В социальных сетях - страница 20



– В этом году вы что-то рано с дачи, – приветствовала его консьержка. – Насовсем вернулись?

– Насовсем.

Дом показался ему пустым и холодным. Чтобы быстрее к нему привыкнуть, Каллистратов тут же разобрал чемодан, повесив одежду в скрипучий шкаф, потом, листая записную книжку, сел за телефон. «Да, уже приехал. Какие новости?» «Привет, уже из города. Нет-нет, не заболел. Когда у нас ближайшее мероприятие? Увидимся». «Хочу пораньше приступить к работе, сколько можно отдыхать…»

Повесив трубку, он стал насвистывать какой-то веселый марш. Потом вдруг произнес, точно продолжая говорить по телефону: «Ничего, мы еще повоюем, все что ни делается – к лучшему!» Дернув за веревку, он раздвинул глухие шторы, с которых полетела пыль, распахнул окно, впуская свежий воздух и уличный шум. Глядя на мокрый тротуар, еще не высохший после ночного дождя, он думал, что его единственное спасение – это вернуться к прежнему распорядку, погрузиться в работу, не откладывая сев за новый роман. В приподнятом настроении он приготовил кофе, сел в кресло, и тут на глаза попалась полка с его книгами. «Ну не настолько они и плохи, раз читают». Сдвинув тугое стекло, взял одну он наугад. Мало ли что он писал про себя в Интернете – недовольство собой присуще настоящему художнику. Разве оно не признак истинного таланта? Он пробежал глазами пару абзацев, пролистав, выхватил еще несколько строк, и от его настроения не осталось и следа. Книга полетела на пол, топорщась страницами, как взъерошенный воробей. Он взял следующую. Через мгновенье она накрыла первую. От растерянности Каллистратов никак не мог достать очередную книгу, стекло заело, и он стал бить ладонью по торцу. Стекло лопнуло, клинообразные осколки обнажили акулью пасть. С порезанной ладони закапала кровь, но он не обратил внимания. Третья, четвертая… Гора на полу росла, пока полка не опустела. Авдей Каллистратов беспомощно опустился на сваленные в кучу книги и дико захохотал…
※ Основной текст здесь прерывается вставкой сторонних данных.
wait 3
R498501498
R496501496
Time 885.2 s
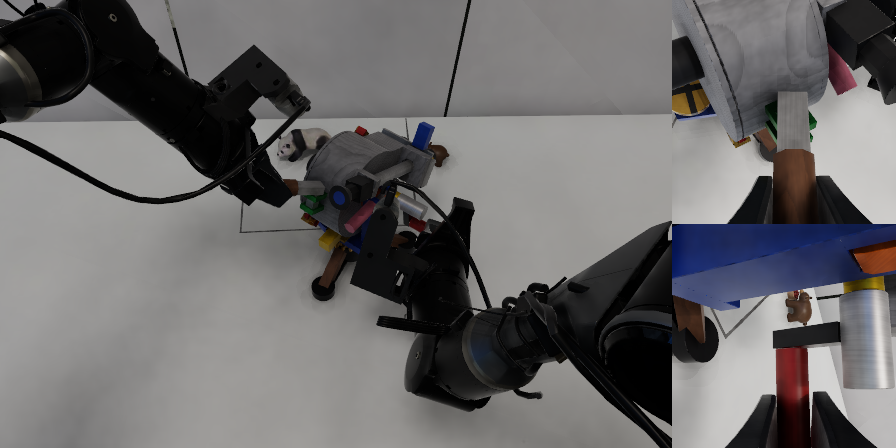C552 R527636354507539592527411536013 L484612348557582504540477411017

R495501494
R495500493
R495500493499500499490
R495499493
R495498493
Премию вручали ранней осенью. На награждении были Чернобай и Синеглаз, раздававшие похвалы жюри за выбор лучших, а в президиуме, передавая микрофон, долго распространялись о лауреатах, подчеркивая несравненные достоинства их книг.

– Это современная проза, – шамкал лысоватый старик, перепутавший на юбилее имя Авдея Каллистратова. – Настоящая современная литература. – Он многозначительно замолчал, давая понять: он вкладывает в слово «современная» больше того, что представляемые авторы еще живы.

– Мы оценивали только текст, – вертел змеиной головкой критик, приезжавший к Авдею Каллистратову на дачу. – Только художественность и мастерство.

В зале сосредоточенно молчали, ожидая объявление победителя, но в жюри все тянули и тянули. Невзирая на нетерпеливый скрип стульев, говорили о великой силе искусства, возрастающей роли слова, при этом каждый из выступавших не преминул напоминать о себе. Авдей Каллистратов равнодушно обводил взглядом зал, механически кивал, замечая знакомые лица. Он вполуха слушал привычные речи, изредка аплодировал, а сам думал о том, почему всю жизнь писал бог знает о чем, но не о том, каким увидел мир, куда пришел, и теперь его впечатления останутся тайной, которую он унесет с собой. Оставить слепок своего времени – может, в этом было его предназначение? Может, для этого он и родился? Когда до него дошла очередь выступать, он долго молчал, перебирая пальцами провод от микрофона.